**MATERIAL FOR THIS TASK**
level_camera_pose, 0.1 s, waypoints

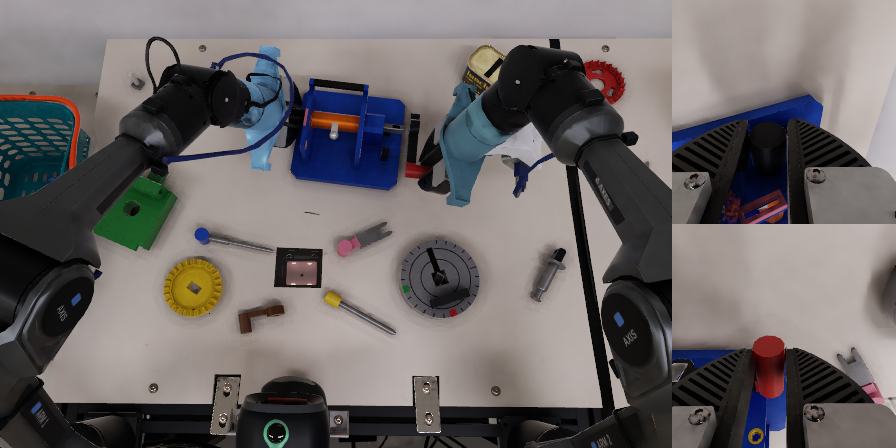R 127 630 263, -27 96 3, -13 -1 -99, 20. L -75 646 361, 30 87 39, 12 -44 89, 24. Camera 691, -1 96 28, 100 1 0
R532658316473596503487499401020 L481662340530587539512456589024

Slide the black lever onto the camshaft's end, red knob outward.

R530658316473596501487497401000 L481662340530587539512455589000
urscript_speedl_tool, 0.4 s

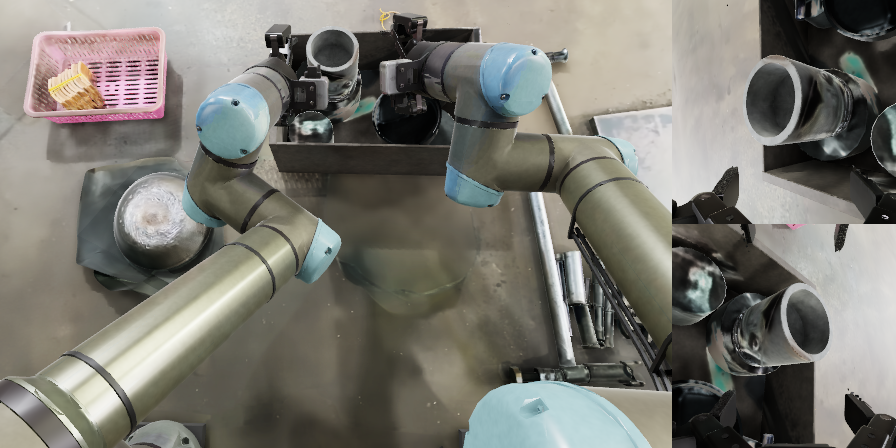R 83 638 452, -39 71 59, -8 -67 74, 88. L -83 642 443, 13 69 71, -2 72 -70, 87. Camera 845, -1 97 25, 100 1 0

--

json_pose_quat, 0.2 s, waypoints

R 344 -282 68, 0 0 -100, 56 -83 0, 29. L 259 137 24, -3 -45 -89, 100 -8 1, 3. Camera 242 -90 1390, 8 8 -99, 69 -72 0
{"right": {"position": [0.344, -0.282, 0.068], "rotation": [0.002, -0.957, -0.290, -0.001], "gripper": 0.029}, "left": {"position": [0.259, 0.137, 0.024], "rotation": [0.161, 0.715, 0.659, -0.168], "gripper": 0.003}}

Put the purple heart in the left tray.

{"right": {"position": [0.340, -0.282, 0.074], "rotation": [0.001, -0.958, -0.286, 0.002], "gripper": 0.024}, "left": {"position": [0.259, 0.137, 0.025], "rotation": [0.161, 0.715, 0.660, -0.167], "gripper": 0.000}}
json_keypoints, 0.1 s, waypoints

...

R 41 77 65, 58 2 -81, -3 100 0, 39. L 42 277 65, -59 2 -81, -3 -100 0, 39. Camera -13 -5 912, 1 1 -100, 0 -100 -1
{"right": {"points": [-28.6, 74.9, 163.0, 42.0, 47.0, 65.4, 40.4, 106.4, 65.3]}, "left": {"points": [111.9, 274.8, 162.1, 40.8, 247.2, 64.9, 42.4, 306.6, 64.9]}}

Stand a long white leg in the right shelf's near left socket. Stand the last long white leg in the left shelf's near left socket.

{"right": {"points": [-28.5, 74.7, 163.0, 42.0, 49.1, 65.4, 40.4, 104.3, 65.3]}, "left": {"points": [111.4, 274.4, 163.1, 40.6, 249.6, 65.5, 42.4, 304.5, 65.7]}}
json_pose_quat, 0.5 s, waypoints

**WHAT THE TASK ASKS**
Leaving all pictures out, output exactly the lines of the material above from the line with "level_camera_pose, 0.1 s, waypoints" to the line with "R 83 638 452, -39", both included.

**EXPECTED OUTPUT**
level_camera_pose, 0.1 s, waypoints

R 127 630 263, -27 96 3, -13 -1 -99, 20. L -75 646 361, 30 87 39, 12 -44 89, 24. Camera 691, -1 96 28, 100 1 0
R532658316473596503487499401020 L481662340530587539512456589024

Slide the black lever onto the camshaft's end, red knob outward.

R530658316473596501487497401000 L481662340530587539512455589000
urscript_speedl_tool, 0.4 s

R 83 638 452, -39 71 59, -8 -67 74, 88. L -83 642 443, 13 69 71, -2 72 -70, 87. Camera 845, -1 97 25, 100 1 0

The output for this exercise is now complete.